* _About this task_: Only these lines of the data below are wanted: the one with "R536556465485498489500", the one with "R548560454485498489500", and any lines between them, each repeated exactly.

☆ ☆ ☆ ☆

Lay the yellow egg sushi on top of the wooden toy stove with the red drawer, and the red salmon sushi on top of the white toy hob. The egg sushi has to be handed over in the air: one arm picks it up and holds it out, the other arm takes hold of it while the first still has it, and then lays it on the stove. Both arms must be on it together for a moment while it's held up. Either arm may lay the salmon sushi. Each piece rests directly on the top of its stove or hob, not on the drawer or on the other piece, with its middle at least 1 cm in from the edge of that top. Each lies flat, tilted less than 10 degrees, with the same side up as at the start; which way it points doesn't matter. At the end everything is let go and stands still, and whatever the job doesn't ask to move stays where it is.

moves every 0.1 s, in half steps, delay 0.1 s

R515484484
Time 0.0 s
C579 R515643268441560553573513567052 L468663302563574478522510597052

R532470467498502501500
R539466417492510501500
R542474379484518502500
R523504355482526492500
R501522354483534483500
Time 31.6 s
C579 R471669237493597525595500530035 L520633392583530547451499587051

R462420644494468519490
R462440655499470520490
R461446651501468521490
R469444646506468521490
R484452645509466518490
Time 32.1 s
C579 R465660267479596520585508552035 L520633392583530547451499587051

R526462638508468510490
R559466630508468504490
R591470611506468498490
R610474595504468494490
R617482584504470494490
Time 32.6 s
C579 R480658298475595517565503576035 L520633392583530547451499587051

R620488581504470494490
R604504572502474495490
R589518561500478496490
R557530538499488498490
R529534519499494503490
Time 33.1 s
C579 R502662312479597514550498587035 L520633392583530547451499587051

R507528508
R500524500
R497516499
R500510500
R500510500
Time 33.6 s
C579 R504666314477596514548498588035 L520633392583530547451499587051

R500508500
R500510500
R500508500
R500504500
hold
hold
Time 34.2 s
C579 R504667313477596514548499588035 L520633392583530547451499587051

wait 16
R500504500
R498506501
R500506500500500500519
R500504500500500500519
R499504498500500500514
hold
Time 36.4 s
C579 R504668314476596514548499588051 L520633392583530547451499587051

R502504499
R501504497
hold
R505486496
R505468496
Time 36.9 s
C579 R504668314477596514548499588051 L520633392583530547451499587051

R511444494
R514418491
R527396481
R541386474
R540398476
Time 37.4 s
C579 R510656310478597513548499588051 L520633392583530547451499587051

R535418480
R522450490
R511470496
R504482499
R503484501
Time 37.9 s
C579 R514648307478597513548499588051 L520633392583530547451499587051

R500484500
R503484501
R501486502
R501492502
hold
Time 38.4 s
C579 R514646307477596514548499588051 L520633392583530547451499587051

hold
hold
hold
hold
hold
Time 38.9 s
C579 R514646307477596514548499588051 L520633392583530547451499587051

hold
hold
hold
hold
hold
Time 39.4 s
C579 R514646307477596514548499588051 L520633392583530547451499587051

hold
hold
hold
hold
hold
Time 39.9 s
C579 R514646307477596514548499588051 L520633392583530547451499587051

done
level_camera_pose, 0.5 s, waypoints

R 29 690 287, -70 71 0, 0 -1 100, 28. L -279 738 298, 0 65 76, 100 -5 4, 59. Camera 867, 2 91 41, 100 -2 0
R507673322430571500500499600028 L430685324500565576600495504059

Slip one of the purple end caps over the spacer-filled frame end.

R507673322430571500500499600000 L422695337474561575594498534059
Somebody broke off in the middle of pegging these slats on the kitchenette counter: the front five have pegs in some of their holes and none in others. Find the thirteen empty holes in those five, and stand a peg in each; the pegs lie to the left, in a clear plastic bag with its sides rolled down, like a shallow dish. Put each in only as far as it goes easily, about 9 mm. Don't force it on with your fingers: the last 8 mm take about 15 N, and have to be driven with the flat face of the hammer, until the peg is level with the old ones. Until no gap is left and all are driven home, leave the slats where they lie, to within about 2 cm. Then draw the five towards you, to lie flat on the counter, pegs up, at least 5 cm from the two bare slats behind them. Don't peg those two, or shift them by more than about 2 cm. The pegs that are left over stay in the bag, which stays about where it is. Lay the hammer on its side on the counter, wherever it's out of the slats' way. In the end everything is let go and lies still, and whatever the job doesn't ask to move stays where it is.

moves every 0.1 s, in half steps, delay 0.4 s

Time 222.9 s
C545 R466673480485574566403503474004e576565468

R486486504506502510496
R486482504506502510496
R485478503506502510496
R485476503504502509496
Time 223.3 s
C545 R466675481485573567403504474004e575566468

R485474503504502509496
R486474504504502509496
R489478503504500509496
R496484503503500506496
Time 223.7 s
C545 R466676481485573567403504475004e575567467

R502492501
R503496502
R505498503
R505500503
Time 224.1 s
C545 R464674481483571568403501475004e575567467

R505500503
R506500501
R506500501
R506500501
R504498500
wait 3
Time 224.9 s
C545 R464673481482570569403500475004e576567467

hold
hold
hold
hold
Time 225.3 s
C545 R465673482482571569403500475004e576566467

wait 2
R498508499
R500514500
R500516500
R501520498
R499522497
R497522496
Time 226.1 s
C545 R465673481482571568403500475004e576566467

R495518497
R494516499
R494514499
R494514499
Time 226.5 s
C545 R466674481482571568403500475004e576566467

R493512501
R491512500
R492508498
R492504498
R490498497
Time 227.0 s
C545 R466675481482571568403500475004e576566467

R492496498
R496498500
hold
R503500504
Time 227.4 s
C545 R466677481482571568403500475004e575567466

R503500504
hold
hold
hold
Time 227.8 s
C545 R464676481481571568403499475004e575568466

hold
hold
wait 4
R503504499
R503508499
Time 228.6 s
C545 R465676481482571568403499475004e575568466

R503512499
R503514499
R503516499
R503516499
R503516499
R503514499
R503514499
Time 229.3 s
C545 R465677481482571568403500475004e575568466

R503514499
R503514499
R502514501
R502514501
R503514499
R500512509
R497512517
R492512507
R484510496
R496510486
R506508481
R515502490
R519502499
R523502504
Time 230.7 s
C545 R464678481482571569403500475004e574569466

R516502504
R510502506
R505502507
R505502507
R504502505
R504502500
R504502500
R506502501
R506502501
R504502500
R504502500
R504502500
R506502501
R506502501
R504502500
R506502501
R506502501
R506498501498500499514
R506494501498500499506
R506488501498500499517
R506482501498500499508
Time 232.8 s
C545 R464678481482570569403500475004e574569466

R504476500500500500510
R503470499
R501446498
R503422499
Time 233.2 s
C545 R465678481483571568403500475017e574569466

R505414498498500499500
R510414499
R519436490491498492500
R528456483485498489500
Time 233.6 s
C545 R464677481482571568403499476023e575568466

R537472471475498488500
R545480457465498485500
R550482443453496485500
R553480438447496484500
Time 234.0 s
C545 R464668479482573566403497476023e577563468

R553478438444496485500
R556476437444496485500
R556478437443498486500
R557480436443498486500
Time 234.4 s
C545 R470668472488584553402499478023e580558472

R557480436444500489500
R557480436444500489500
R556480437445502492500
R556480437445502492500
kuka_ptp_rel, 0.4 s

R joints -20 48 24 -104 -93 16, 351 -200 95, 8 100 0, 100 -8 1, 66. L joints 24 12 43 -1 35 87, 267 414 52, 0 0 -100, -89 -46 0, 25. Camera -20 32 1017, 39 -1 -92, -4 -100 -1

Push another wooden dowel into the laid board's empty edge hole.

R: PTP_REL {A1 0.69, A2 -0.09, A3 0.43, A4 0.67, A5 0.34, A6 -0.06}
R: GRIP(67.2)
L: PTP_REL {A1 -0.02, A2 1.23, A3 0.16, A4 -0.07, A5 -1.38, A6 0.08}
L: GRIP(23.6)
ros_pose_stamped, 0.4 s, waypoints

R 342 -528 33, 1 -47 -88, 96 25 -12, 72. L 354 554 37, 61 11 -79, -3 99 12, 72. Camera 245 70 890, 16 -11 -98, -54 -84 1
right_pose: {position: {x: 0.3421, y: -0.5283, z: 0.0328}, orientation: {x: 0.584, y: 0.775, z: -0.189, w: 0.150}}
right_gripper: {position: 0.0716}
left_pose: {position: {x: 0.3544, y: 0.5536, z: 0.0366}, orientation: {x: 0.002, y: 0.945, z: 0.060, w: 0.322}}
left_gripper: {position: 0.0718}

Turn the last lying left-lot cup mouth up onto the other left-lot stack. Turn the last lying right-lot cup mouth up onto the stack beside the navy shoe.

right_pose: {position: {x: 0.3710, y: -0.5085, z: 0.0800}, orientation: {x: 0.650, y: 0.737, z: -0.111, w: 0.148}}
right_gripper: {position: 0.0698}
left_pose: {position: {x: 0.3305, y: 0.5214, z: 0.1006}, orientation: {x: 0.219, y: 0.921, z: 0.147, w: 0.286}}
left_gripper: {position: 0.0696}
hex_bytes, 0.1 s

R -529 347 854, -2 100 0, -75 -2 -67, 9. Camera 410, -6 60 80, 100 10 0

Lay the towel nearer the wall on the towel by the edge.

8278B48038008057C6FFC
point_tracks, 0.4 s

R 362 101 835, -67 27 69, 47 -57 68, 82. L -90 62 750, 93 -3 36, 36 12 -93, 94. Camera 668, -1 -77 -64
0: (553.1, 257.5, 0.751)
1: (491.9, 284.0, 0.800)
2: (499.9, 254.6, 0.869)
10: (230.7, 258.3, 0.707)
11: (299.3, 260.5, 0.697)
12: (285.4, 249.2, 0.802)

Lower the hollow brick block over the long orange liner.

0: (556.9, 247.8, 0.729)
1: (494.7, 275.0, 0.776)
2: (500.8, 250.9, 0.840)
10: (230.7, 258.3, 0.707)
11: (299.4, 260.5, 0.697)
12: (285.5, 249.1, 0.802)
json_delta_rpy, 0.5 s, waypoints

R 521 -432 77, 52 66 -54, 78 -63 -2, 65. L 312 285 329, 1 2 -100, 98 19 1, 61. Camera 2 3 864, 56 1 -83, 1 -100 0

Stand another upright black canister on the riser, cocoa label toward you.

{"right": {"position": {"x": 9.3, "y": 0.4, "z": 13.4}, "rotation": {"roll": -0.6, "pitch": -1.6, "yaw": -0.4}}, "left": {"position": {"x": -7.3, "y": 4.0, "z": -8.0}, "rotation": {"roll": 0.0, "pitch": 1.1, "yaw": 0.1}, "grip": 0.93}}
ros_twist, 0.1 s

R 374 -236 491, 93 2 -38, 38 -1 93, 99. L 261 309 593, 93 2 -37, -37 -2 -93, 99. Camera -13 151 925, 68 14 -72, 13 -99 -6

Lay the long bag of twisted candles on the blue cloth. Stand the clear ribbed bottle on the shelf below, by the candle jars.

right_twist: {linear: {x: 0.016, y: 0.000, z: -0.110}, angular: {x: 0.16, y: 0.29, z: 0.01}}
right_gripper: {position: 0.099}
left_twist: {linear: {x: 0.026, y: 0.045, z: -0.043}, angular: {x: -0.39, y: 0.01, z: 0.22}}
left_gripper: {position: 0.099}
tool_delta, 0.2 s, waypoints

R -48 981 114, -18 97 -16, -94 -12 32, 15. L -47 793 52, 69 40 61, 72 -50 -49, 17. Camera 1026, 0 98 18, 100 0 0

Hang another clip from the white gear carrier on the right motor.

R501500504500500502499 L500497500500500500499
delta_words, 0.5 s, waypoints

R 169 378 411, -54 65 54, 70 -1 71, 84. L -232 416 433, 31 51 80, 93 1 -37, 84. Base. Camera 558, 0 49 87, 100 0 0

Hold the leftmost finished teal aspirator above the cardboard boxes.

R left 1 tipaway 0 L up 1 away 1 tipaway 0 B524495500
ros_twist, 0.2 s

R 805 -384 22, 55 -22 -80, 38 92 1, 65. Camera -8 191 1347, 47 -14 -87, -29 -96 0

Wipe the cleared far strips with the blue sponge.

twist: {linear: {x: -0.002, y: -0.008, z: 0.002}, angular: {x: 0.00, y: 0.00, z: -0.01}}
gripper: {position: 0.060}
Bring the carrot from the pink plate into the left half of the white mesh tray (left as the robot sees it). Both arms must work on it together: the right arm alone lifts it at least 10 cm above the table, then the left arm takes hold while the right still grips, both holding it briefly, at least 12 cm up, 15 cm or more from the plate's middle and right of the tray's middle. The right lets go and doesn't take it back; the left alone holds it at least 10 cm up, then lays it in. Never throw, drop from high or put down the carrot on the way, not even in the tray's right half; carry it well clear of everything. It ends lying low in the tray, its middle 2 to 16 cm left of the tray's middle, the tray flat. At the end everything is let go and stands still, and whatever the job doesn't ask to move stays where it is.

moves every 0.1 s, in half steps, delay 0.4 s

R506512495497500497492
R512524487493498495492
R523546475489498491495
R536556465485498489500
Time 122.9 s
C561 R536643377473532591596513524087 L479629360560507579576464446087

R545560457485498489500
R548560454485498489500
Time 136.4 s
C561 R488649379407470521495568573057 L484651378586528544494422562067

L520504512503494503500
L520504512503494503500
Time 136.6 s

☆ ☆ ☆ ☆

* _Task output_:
R536556465485498489500
Time 122.9 s
C561 R536643377473532591596513524087 L479629360560507579576464446087

R545560457485498489500
R548560454485498489500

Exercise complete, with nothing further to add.